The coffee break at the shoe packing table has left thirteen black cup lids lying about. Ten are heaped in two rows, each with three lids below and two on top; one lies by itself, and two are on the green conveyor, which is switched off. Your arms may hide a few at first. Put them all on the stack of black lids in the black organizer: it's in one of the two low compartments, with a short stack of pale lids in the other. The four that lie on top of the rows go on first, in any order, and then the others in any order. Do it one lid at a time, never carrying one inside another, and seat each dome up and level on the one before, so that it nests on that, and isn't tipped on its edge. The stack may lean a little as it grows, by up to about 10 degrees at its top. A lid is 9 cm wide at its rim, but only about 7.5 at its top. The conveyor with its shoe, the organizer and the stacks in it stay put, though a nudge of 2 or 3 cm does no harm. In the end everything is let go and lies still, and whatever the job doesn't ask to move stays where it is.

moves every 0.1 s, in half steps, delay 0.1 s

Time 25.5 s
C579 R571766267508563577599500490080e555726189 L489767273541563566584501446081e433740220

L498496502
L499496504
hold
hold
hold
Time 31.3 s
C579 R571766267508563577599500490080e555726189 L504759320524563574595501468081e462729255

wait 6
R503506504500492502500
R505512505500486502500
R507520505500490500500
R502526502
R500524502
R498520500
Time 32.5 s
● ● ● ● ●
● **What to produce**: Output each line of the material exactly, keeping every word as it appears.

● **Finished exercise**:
The coffee break at the shoe packing table has left thirteen black cup lids lying about. Ten are heaped in two rows, each with three lids below and two on top; one lies by itself, and two are on the green conveyor, which is switched off. Your arms may hide a few at first. Put them all on the stack of black lids in the black organizer: it's in one of the two low compartments, with a short stack of pale lids in the other. The four that lie on top of the rows go on first, in any order, and then the others in any order. Do it one lid at a time, never carrying one inside another, and seat each dome up and level on the one before, so that it nests on that, and isn't tipped on its edge. The stack may lean a little as it grows, by up to about 10 degrees at its top. A lid is 9 cm wide at its rim, but only about 7.5 at its top. The conveyor with its shoe, the organizer and the stacks in it stay put, though a nudge of 2 or 3 cm does no harm. In the end everything is let go and lies still, and whatever the job doesn't ask to move stays where it is.

moves every 0.1 s, in half steps, delay 0.1 s

Time 25.5 s
C579 R571766267508563577599500490080e555726189 L489767273541563566584501446081e433740220

L498496502
L499496504
hold
hold
hold
Time 31.3 s
C579 R571766267508563577599500490080e555726189 L504759320524563574595501468081e462729255

wait 6
R503506504500492502500
R505512505500486502500
R507520505500490500500
R502526502
R500524502
R498520500
Time 32.5 s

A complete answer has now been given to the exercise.